There are 2 bugs: 1. OSR exit doesn't currently populate the bytecodeOffset field in the CallFrame when it reifies the inlined frames as well as in the outermost (a.k.a. "machine") frame. 2. OSR exit is computing the return PC with the assumption that the caller's call opcode is op_call. If the caller's opcode is op_call_varargs, then the computed return PC will be incorrect. Patch for the fix coming soon. ref: <rdar://problem/14039335>.
Created attachment 203479 [details] the patch.

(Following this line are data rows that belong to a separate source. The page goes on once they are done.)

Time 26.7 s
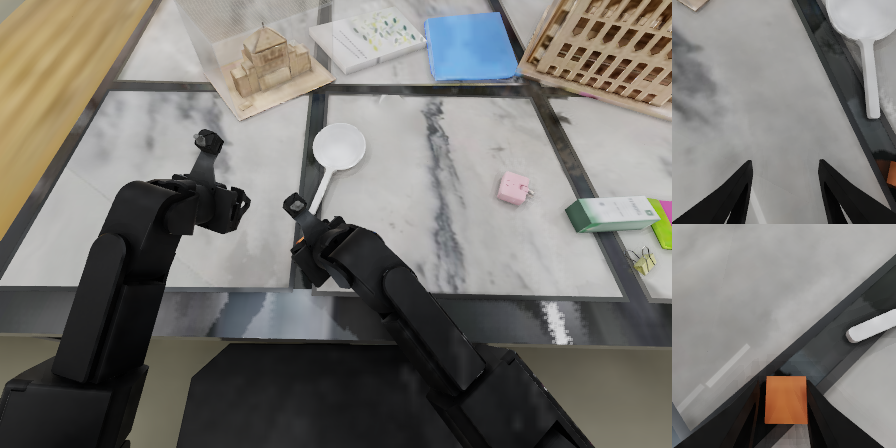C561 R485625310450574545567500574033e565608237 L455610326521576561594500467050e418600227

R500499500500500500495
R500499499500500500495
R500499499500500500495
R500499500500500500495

Comment on attachment 203479 [details] the patch. View in context: https://bugs.webkit.org/attachment.cgi?id=203479&action=review R=me with those changes. > Source/JavaScriptCore/bytecode/Opcode.h:282 > inline size_t opcodeLength(OpcodeID opcode) > { > - switch (opcode) { > -#define OPCODE_ID_LENGTHS(id, length) case id: return OPCODE_LENGTH(id); > - FOR_EACH_OPCODE_ID(OPCODE_ID_LENGTHS) > -#undef OPCODE_ID_LENGTHS > - } > - RELEASE_ASSERT_NOT_REACHED(); > - return 0; > + return opcodeLengths[opcode]; > } Why? The intuition for this method is that it gives the compiler a better opportunity to constant fold. We were expecting that if you call opcodeLength() with a constant then the call will be folded to a constant. I think that's harder if you do an array lookup instead. If you have a good reason for this change and it doesn't affect performance, then I'm fine with it - I just want to make sure that you had a reason for this change. > Source/JavaScriptCore/dfg/DFGOSRExitCompiler32_64.cpp:41 > + return opcodeLength(opcodeID); This call is another example of where a switch is better than an array lookup: with a switch statement, a C++ compiler backend will either choose to use a lookup table (transforming a switch with all cases that return a constant into an array lookup) or branches depending on what it thinks is most profitable for the given target. > Source/JavaScriptCore/dfg/DFGOSRExitCompiler32_64.cpp:657 > + unsigned returnBytecodeIndex = inlineCallFrame->caller.bytecodeIndex > + + opcodeLengthForBytecodeIndex(m_jit.vm(), baselineCodeBlockForCaller, inlineCallFrame->caller.bytecodeIndex); I would love to have this assert that the caller bytecode index is in fact a call of some kind. I would prefer a RELEASE_ASSERT. Can you refiddle this code to do such an assertion? I know it's awkward since you've got this helper, but the assertion is more important than having a nice helper. > Source/JavaScriptCore/dfg/DFGOSRExitCompiler64.cpp:621 > + unsigned returnBytecodeIndex = inlineCallFrame->caller.bytecodeIndex > + + opcodeLengthForBytecodeIndex(m_jit.vm(), baselineCodeBlockForCaller, inlineCallFrame->caller.bytecodeIndex); Ditto.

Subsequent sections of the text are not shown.